As part of a large Addition and renovation project I’m putting a new Kitchen in my house.
Budget is tight (as always). Are initial cost estimates it looks like we can go 2 ways. We have to chose between putting in good quality cabinets and laminate countertop OR putting in cheaper cabinets and Granite/Soapstone/SS countertops.
As an appraiser I know that the flash of the more expensive countertops would probably return more value than good quality cabinets. However, I do not plan on selling this home. Will I be sorry in a few years if I go cheap on the cabinets??
We decided to spend our money on a larger addition and on items like siding and windows which are not easily upgraded in the future. This makes our flooring and Kitchen budgets thin. Our thinking is we can always come back in a few years and put in higher quality flooring or redo the Kitchen.
Any advice would be appreciated.
Mike K
Amateur Home Remodeler in Aurora, Illinois
Replies
I would go with the better cabs.
Cheaper countertops can be easily swapped out for better ones in the future when budget allows for it.
Why not do both? By that I mean, get good quality cabs and
good quality countertops, but don't spend a bundle on either.
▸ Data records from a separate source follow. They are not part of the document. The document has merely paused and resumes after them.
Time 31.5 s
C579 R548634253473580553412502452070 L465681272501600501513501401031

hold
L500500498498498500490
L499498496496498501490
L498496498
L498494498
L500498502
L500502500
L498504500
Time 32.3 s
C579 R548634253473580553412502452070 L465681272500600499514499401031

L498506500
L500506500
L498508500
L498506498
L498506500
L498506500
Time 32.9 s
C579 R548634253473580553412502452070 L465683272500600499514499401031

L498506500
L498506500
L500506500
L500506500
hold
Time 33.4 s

If there is an Ikea near you, their cabinets are inexpensive,
but the quality is excellent (full extension drawer slides are
my main requirement for kitchens, and Ikea's are sweet). Plus,
you can do granite tile for countertops with a wood detail on the
edges -- done properly, and this looks nearly as impressive as
the big slab countertops. A nice tile backsplash, and you're
talking sexy kitchen for little money.
Just checked -- there's an Ikea in Schaumberg, IL. I strongly
recommend checking them out -- it'll save you a bundle.
Mike,
Follow BIGMTK 's advice.
The less expensive countertops are easy to swap out later when the finances recover a bit. Cabinets could be swapped but not so easily.
Some think the only good cabinets are custom cabinets. I don't really agree. Custom cabinets made to fit your space exactly look great but can cost an absolute fortune. My kitchen for example -- custom cabinets in oak - $ 34,000. quoted. "Stock" sized cabinets also in oak - including some extra doors for wainscoting use = $16,500. The only "price" which I paid was that the cabinet run stops 2-1/2" short of an outside corner - no cabinets around the corner - the customs would have gone right to the corner. The rest of the cabinet runs worked out just fine.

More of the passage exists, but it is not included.